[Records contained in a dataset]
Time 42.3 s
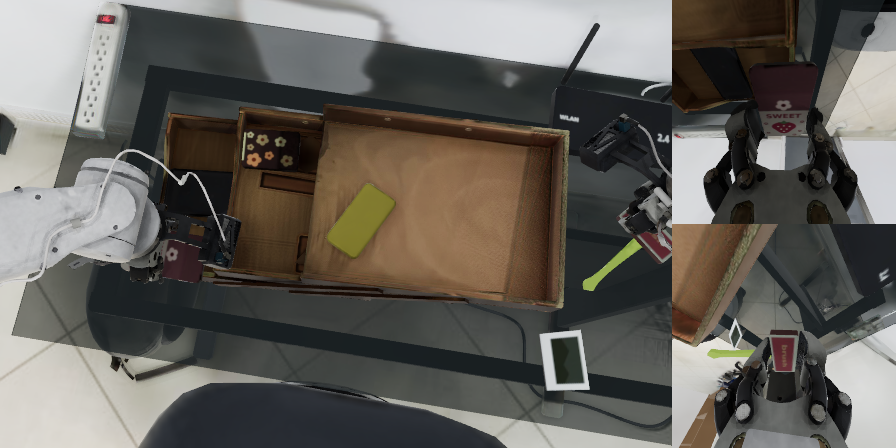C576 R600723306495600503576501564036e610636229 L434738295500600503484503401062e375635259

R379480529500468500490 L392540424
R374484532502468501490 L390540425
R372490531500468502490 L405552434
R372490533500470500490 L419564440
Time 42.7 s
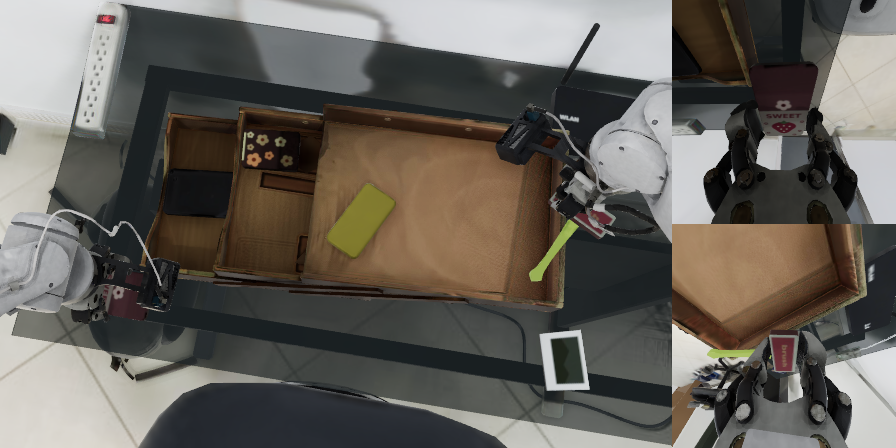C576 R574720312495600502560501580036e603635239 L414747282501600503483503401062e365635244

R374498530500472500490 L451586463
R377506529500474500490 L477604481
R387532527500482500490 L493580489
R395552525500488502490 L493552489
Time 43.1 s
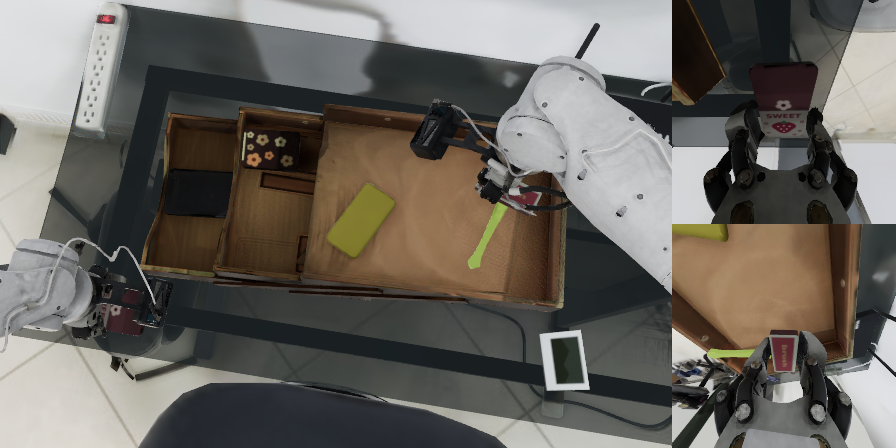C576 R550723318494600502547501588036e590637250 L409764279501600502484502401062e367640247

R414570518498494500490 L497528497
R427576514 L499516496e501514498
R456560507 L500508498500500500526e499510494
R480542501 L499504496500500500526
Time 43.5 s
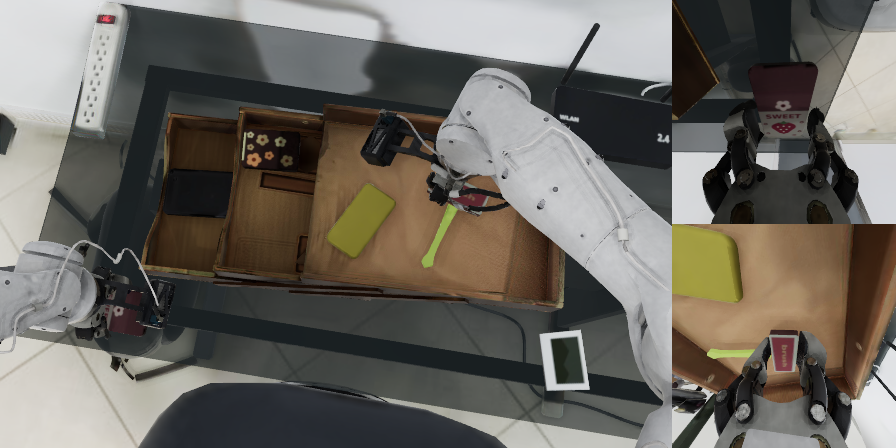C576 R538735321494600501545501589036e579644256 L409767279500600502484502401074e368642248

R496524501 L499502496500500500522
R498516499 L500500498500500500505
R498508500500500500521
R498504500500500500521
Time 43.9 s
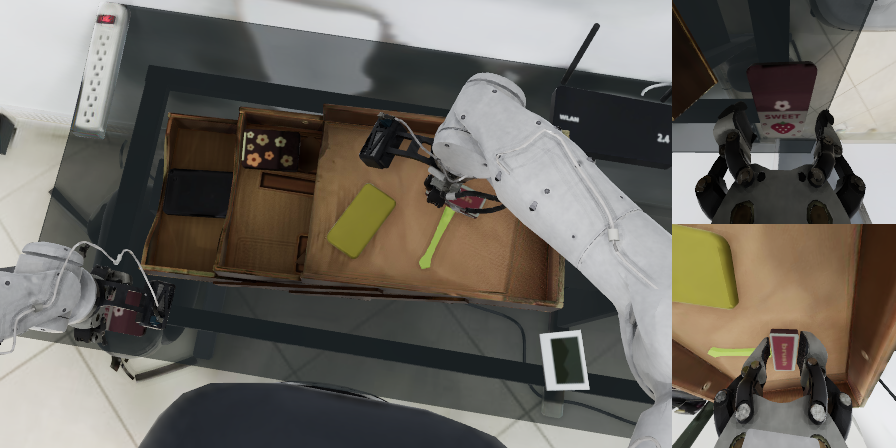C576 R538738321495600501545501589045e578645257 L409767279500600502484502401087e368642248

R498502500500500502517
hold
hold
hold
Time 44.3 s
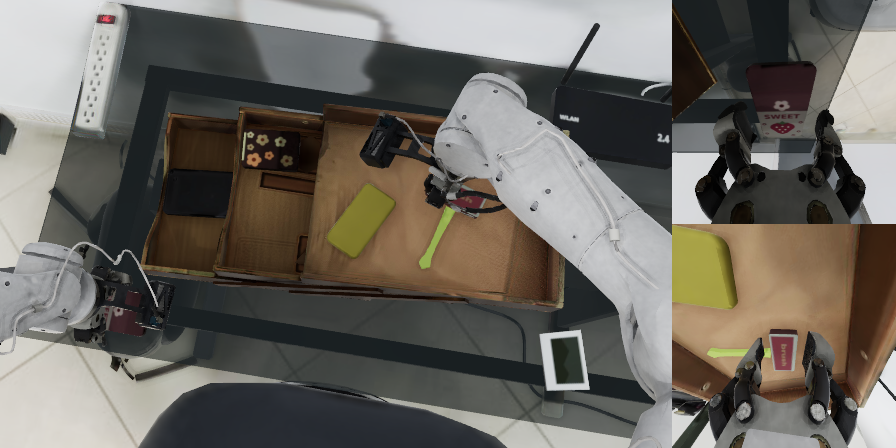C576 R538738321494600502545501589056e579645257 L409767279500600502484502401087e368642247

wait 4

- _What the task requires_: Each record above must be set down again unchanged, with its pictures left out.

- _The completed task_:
Time 42.3 s
C576 R600723306495600503576501564036e610636229 L434738295500600503484503401062e375635259

R379480529500468500490 L392540424
R374484532502468501490 L390540425
R372490531500468502490 L405552434
R372490533500470500490 L419564440
Time 42.7 s
C576 R574720312495600502560501580036e603635239 L414747282501600503483503401062e365635244

R374498530500472500490 L451586463
R377506529500474500490 L477604481
R387532527500482500490 L493580489
R395552525500488502490 L493552489
Time 43.1 s
C576 R550723318494600502547501588036e590637250 L409764279501600502484502401062e367640247

R414570518498494500490 L497528497
R427576514 L499516496e501514498
R456560507 L500508498500500500526e499510494
R480542501 L499504496500500500526
Time 43.5 s
C576 R538735321494600501545501589036e579644256 L409767279500600502484502401074e368642248

R496524501 L499502496500500500522
R498516499 L500500498500500500505
R498508500500500500521
R498504500500500500521
Time 43.9 s
C576 R538738321495600501545501589045e578645257 L409767279500600502484502401087e368642248

R498502500500500502517
hold
hold
hold
Time 44.3 s
C576 R538738321494600502545501589056e579645257 L409767279500600502484502401087e368642247

wait 4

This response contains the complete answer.